Possibilidades e Perspectivas

As considerações aqui apresentadas às servem como suporte para as seguintes sugestões :

O projeto político-pedagógico precisa ser constantemente revisto e construído com a participação de todos os envolvidos na comunidade escolar. É ele que vai nortear e criar condições para o desenvolvimento de atividades integradoras na escola.

Urge que a escola procure envolver mais os professores na elaboração e execução dos projetos, levando em conta as “realidades” vivenciadas por cada um. Assim eles passarão a ver os “projetos” como nascidos deles mesmos e não como “empurrados”, como expressa uma das professoras na pesquisa.

A Coordenação Pedagógica, cujo papel é fundamental para o sucesso das atividades interdisciplinares na escola, deve aproveitar a motivação demonstrada pelos docentes, proporcionando-lhes mais tempo e espaço para a troca de experiências profissionais e pessoais, sob o risco de perder

a riqueza que eles poderão trazer para a instituição. A criação de um grupo de estudo, com funcionamento bem definido e encontros permanentes, foi sugerida nas entrevistas.
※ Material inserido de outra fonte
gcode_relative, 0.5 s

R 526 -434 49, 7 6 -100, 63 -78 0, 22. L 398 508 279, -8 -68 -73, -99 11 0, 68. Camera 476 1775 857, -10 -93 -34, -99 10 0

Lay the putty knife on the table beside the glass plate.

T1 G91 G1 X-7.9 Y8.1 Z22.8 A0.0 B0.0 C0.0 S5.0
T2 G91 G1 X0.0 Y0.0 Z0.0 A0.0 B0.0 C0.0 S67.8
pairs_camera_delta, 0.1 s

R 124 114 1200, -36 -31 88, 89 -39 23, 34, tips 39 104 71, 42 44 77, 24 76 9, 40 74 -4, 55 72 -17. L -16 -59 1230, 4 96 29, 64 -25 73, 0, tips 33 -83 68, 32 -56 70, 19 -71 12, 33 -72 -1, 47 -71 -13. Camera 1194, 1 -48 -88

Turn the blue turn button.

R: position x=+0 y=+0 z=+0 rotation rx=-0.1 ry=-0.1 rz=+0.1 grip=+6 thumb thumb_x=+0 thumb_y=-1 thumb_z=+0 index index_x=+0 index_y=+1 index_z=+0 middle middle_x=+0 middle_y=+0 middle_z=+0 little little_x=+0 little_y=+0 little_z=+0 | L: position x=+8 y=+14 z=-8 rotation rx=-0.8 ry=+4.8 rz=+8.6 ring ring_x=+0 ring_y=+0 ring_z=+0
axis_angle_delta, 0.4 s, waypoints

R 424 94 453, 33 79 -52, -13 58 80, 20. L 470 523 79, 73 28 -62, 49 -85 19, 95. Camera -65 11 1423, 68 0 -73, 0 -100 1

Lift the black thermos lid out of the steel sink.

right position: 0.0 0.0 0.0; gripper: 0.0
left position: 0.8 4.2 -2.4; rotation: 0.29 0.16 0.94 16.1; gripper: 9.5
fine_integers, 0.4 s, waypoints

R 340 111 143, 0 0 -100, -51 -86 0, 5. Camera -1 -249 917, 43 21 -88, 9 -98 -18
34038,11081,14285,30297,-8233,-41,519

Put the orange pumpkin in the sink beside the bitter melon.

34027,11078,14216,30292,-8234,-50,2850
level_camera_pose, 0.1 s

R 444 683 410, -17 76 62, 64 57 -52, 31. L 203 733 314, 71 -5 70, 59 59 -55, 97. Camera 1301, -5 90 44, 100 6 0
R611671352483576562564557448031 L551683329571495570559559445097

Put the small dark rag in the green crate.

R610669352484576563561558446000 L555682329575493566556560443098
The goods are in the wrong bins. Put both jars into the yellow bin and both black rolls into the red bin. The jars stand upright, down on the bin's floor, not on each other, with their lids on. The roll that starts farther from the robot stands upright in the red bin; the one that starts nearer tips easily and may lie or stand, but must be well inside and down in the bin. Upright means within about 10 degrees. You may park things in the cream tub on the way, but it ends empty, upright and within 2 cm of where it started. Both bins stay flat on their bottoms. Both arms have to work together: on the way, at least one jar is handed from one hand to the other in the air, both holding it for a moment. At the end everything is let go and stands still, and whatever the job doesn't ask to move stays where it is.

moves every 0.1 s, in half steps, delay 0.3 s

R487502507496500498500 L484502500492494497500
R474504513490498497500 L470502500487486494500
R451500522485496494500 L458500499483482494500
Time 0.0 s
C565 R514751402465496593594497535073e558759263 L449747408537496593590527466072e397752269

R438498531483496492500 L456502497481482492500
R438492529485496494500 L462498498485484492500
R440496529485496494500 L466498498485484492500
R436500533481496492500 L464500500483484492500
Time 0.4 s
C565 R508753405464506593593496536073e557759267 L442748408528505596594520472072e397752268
A realização de um estudo/reflexão sobre o currículo aplicado na escola, à luz da interdisciplinaridade, seria muito importante, pois mostraria também as suas dificuldades diante da fragmentação do conhecimento e forneceriam subsídios para os professores seus objetivos e práticas.

A atividade de registro das práticas interdisciplinares deve ser incentivada, para que se disponibilize o acesso a maior quantidade de experiências práticas de professores que enfrentam as dificuldades cotidianas da sala de aula.

Durante o percurso da pesquisa tive contatos com docentes de outras aldeias (escolas, universidades) e descobri que nossos problemas e desafios são muito parecidos. Minha visão pessimista do início da pesquisa mudou para uma visão de possibilidades. As rosas falam, sim, e têm muito o que contribuir, porque de nossa aldeia podemos ver “o quanto da terra se pode ver do Universo” .

Os resultados? Vão depender da tomada de posição de cada professor, em especial, e da comunidade escolar, como um todo porque, como diz o poeta português: somos do tamanho do que vemos e não do tamanho da nossa altura.